Gary Vaynerchuk on authenticity, self-awareness and the future of business
Gary Vaynerchuk is almost always on the move. If you doubt that, watch him. His new YouTube show "DailyVee" is a chronicle of his daily life. He seems to personify the word hustle. The man hustles 14 to 16 hours a day, every day. He has for a long time.
Gary Vee, as he’s known in the social sphere, is an early adopter and a vocal proponent of the power of social media. But at heart, he’s a business-builder. He started by building his father’s liquor store business from $3 million a year to $60 million. Now he’s the CEO of VaynerMedia, an angel investor and a venture capitalist with the skills and instincts to get in on Facebook, Tumblr, Twitter and Uber. In 2014 he co-founded a $25 million investment fund. In his spare time, he’s an in-demand speaker and a New York Times best-selling author.
Despite his impressive and hard-earned influence, he does have his critics. People object to his attitude, his word choice and his unapologetic censure of time-wasters, scam artists and the occasional multibillion-dollar brand. And he meets detractors head-on with openness.
Take him or leave him, he’s one of the few people in the spotlight these days who is what he says he is.
“A lot of my friends who’ve known me for a long time, they’re like, ‘Wow, you really haven’t changed,’ ” he says. “I always laugh. I’m like, ‘I don’t think money and power and success changes anybody. I actually think it exposes ’em, you know?’ ”
Vaynerchuk took time out of his hectic schedule to talk about how we get to know ourselves, the importance of a thick skin, and what it all means in the larger business landscape.
Nearly 20 years ago, we were all talking about who moved our cheese, thanks to author Spencer Johnson’s now-classic business book. Entrepreneurs were tasked with taking personal responsibility for their success and the success of their companies. It felt a lot like freedom as they shed their victimhood and charged ahead to forge their own paths.

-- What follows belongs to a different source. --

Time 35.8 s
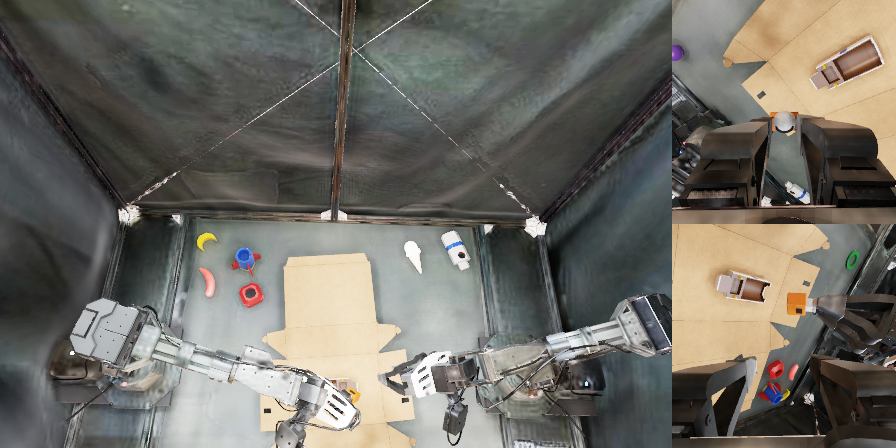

Along with personal responsibility, and its cousin individuality, came another soft-skill trend: authenticity.
From books such as Patrick Lencioni’s Getting Naked to the burst of “reality” shows on prime-time TV and the rise of the hipster, we suddenly became a culture obsessed with being authentic. Hierarchical leadership was on its way out and executives were inspired—and sometimes pressured—to become more authentic than their buttoned-up predecessors.